In this study, we presented a novel metaheuristic approach named RBMO, drawing inspiration from the cooperative hunting behavior of red-billed blue magpies. The algorithm incorporates effective search and attack strategies, exhibiting remarkable performance across various optimization suites. Extensive testing was conducted using both CEC2014 and CEC2017 suites, accompanied by comprehensive qualitative, quantitative, and scalability analyses. Furthermore, we applied statistical methods to validate the effectiveness and robustness of RBMO. The application of RBMO to engineering problems and UAV path planning demonstrated its versatility and superiority when compared to 11 statE − of-thE − art algorithms. Our experiments conclusively established RBMO’s dominance over MELGWO, E_WOA, HPHHO, COA, DBO, BWO, OMA, EBOwithCMAR, LSHADE_cnEpSin, MadDE, and EA4eig.

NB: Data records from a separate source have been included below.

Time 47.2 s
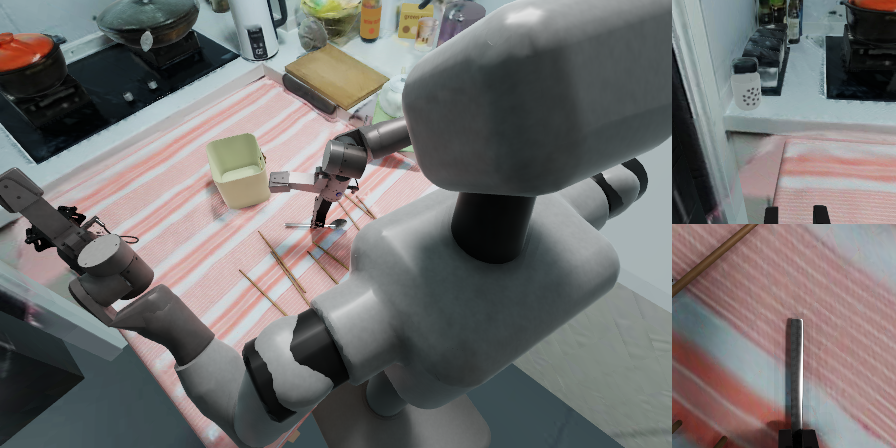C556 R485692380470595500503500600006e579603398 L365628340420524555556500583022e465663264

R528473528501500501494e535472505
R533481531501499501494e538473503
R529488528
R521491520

In future research, there are still numerous areas to be explored. We intend to conduct in-depth research on RBMO from the following perspectives:

  1. (1)

    Population Initialization and Border Control: Extensively studying the algorithm’s population initialization and border control strategy will enhance the algorithm’s exploration and development capabilities.

  2. (2)

    Integration with Other Algorithms: Integrating RBMO with other metaheuristic algorithms, leveraging the strengths of each algorithm, will further enhance the accuracy and robustness of problem-solving.

  3. (3)

    Adaptive and Self-Learning Algorithm: Incorporating machine learning and deep learning technologies will reinforce RBMO’s adaptive and self-learning capabilities. This will enable RBMO to adapt to changes in different problem scenarios and environments. It allows RBMO to learn from data, adjust parameters and strategies autonomously, and improve the effectiveness and adaptability of problem-solving.

  4. (4)

    Multi-objective and Constraint Optimization: As real-world problems become increasingly complex, multi-objective and constraint optimization become more important. In future research, we will enhance RBMO’s ability to handle multi-objective problems, providing more comprehensive solutions to optimization challenges.

  5. (5)

    Expanded Application Fields: Metaheuristic algorithms were designed to solve real-life problems. Therefore, we will further expand RBMO’s application fields to make it applicable to a wider range of fields. This includes human-computer cooperation, fault diagnosis, drone path planning, wireless sensor networks, cloud computing, and 3D reconstruction, among others.